International Workshop on Spoken Language Translation (IWSLT) 2011
San Francisco, CA, USA
Many syntactic machine translation decoders, including Moses, cdec, and Joshua, implement bottom-up dynamic programming to integrate N-gram language model probabilities into hypothesis scoring. These decoders concatenate hypotheses according to grammar rules, yielding larger hypotheses and eventually complete translations. When hypotheses are concatenated, the language model score is adjusted to account for boundary-crossing n-grams. Words on the boundary of each hypothesis are encoded in state, consisting of left state (the first few words) and right state (the last few words). We speed concatenation by encoding left state using data structure pointers in lieu of vocabulary indices and by avoiding unnecessary queries. To increase the decoder's opportunities to recombine hypothesis, we minimize the number of words encoded by left state. This has the effect of reducing search errors made by the decoder. The resulting gain in model score is smaller than for right state minimization, which we explain by observing a relationship between state minimization and language model probability.
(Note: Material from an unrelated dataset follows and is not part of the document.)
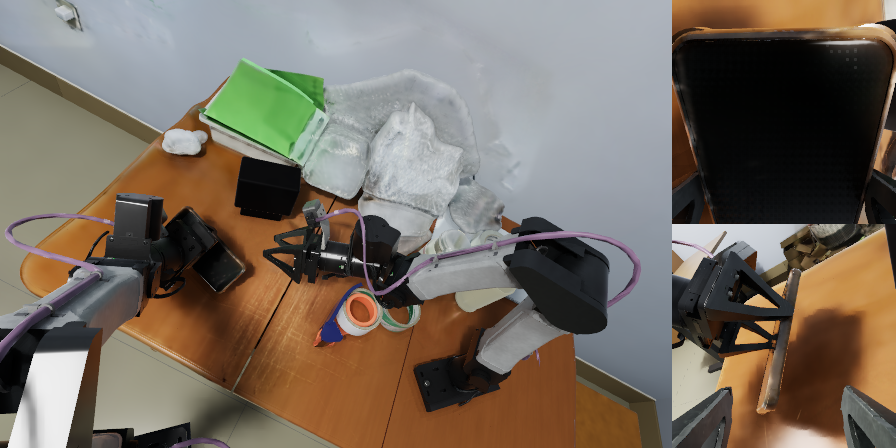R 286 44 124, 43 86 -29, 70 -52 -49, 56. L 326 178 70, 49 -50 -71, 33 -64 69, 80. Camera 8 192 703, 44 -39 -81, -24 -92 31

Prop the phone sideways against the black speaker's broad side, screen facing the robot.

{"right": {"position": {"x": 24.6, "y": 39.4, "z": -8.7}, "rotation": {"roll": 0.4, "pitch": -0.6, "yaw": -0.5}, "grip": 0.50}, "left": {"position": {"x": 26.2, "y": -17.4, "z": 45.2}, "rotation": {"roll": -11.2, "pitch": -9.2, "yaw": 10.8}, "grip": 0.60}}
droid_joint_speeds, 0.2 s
With a fixed cube pruning pop limit, we show a 3-6% reduction in CPU time and improved model scores. Reducing the pop limit to the point where model scores tie the baseline yields a net 11% reduction in CPU time.
Bibliographic reference. Heafield, Kenneth / Hoang, Hieu / Koehn, Philipp / Kiso, Tetsuo / Federico, Marcello (2011): "Left language model state for syntactic machine translation", In IWSLT-2011, 183-190.